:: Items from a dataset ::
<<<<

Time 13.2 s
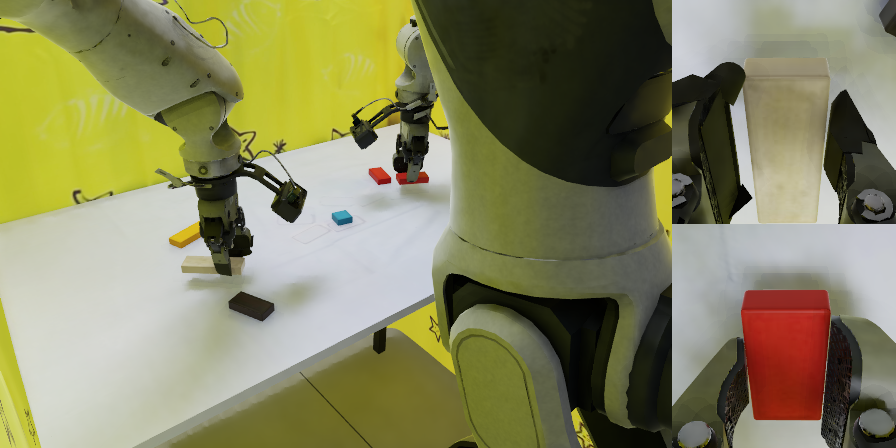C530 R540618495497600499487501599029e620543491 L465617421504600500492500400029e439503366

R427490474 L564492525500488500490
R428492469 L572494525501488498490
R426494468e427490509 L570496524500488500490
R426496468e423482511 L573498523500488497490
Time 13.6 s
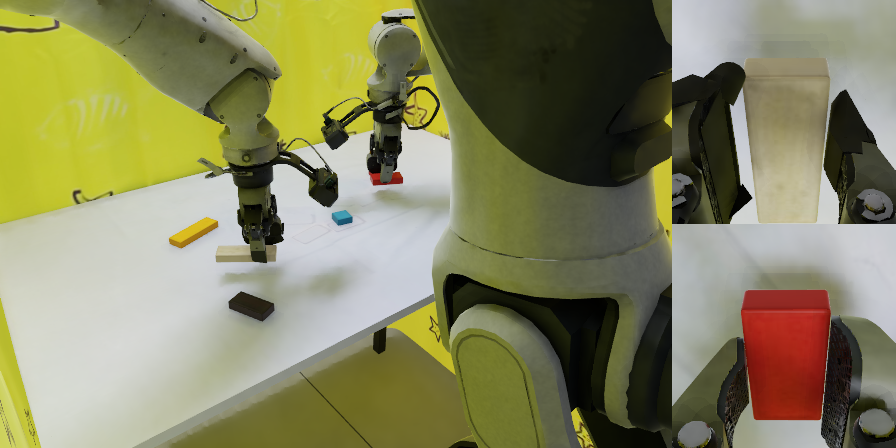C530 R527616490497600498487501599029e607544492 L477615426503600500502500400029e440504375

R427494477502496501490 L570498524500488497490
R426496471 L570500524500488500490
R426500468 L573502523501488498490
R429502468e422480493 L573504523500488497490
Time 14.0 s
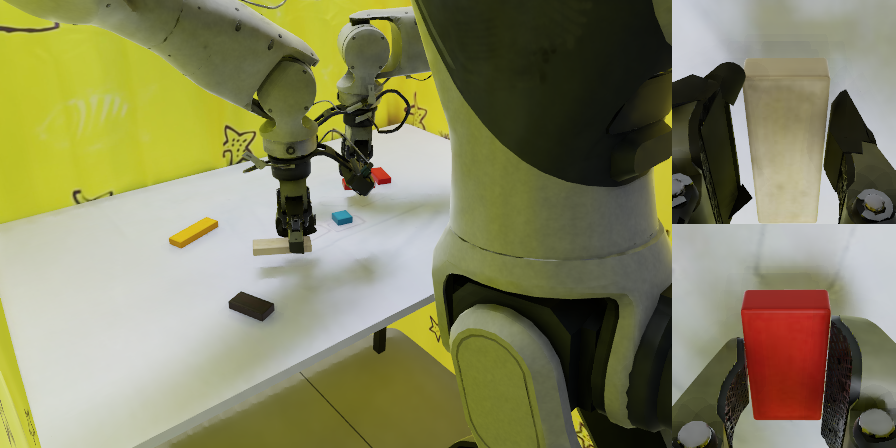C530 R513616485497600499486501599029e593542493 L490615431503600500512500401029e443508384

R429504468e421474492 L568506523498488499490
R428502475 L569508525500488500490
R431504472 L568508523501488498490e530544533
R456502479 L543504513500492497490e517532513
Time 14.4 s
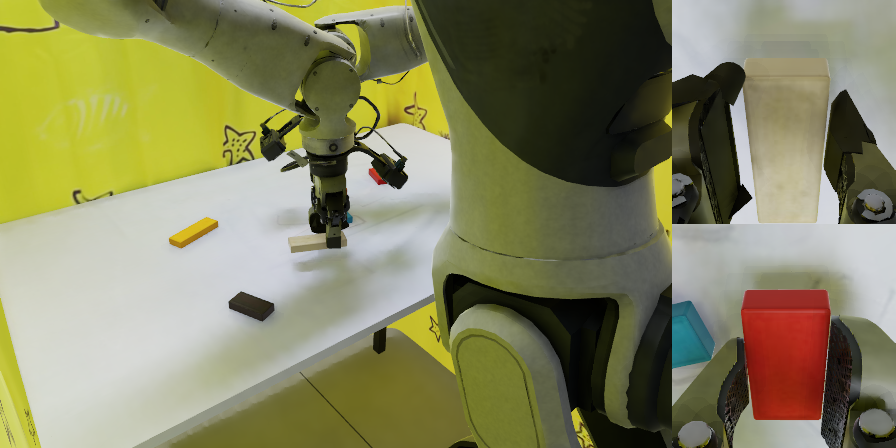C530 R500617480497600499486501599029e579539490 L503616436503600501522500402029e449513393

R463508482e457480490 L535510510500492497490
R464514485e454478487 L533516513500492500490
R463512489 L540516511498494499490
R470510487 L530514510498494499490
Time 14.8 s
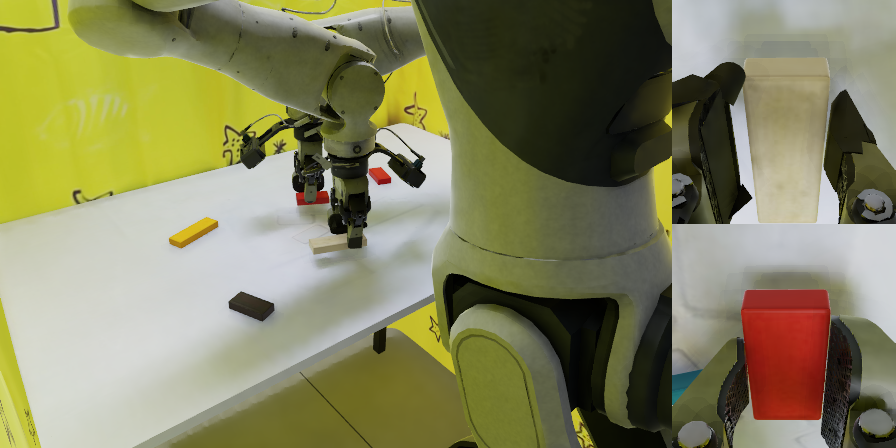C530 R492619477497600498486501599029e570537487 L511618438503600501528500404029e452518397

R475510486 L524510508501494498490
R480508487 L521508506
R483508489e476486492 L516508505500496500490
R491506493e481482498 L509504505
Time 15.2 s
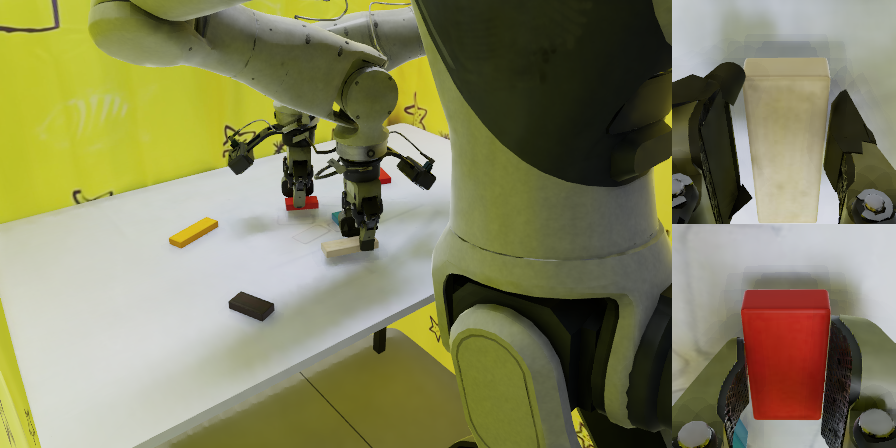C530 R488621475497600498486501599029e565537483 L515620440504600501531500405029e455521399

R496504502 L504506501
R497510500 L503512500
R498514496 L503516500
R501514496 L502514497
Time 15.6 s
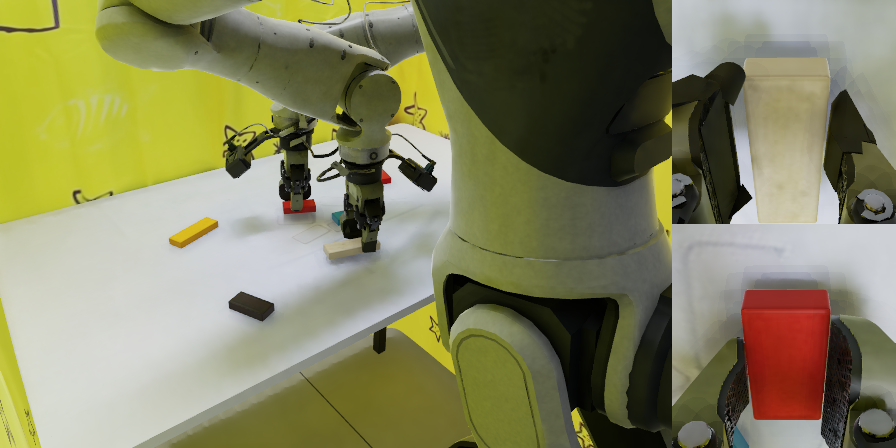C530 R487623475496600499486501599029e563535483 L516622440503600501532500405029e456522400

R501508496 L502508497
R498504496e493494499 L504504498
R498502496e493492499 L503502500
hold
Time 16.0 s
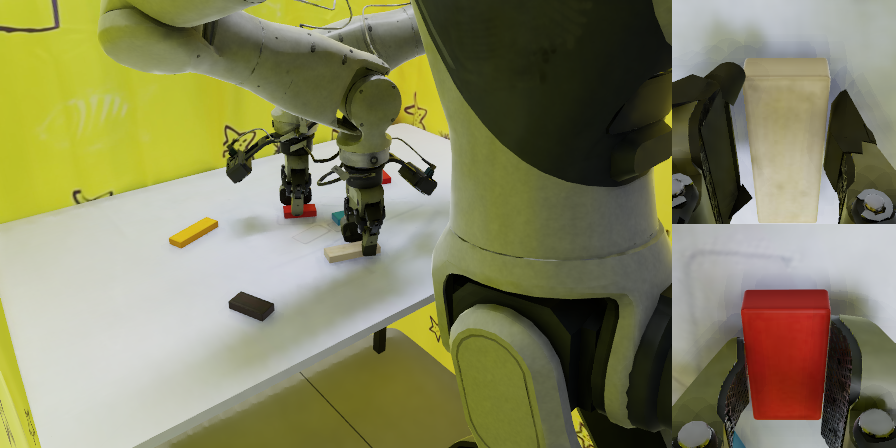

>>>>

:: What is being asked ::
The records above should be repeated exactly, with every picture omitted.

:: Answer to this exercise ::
Time 13.2 s
C530 R540618495497600499487501599029e620543491 L465617421504600500492500400029e439503366

R427490474 L564492525500488500490
R428492469 L572494525501488498490
R426494468e427490509 L570496524500488500490
R426496468e423482511 L573498523500488497490
Time 13.6 s
C530 R527616490497600498487501599029e607544492 L477615426503600500502500400029e440504375

R427494477502496501490 L570498524500488497490
R426496471 L570500524500488500490
R426500468 L573502523501488498490
R429502468e422480493 L573504523500488497490
Time 14.0 s
C530 R513616485497600499486501599029e593542493 L490615431503600500512500401029e443508384

R429504468e421474492 L568506523498488499490
R428502475 L569508525500488500490
R431504472 L568508523501488498490e530544533
R456502479 L543504513500492497490e517532513
Time 14.4 s
C530 R500617480497600499486501599029e579539490 L503616436503600501522500402029e449513393

R463508482e457480490 L535510510500492497490
R464514485e454478487 L533516513500492500490
R463512489 L540516511498494499490
R470510487 L530514510498494499490
Time 14.8 s
C530 R492619477497600498486501599029e570537487 L511618438503600501528500404029e452518397

R475510486 L524510508501494498490
R480508487 L521508506
R483508489e476486492 L516508505500496500490
R491506493e481482498 L509504505
Time 15.2 s
C530 R488621475497600498486501599029e565537483 L515620440504600501531500405029e455521399

R496504502 L504506501
R497510500 L503512500
R498514496 L503516500
R501514496 L502514497
Time 15.6 s
C530 R487623475496600499486501599029e563535483 L516622440503600501532500405029e456522400

R501508496 L502508497
R498504496e493494499 L504504498
R498502496e493492499 L503502500
hold
Time 16.0 s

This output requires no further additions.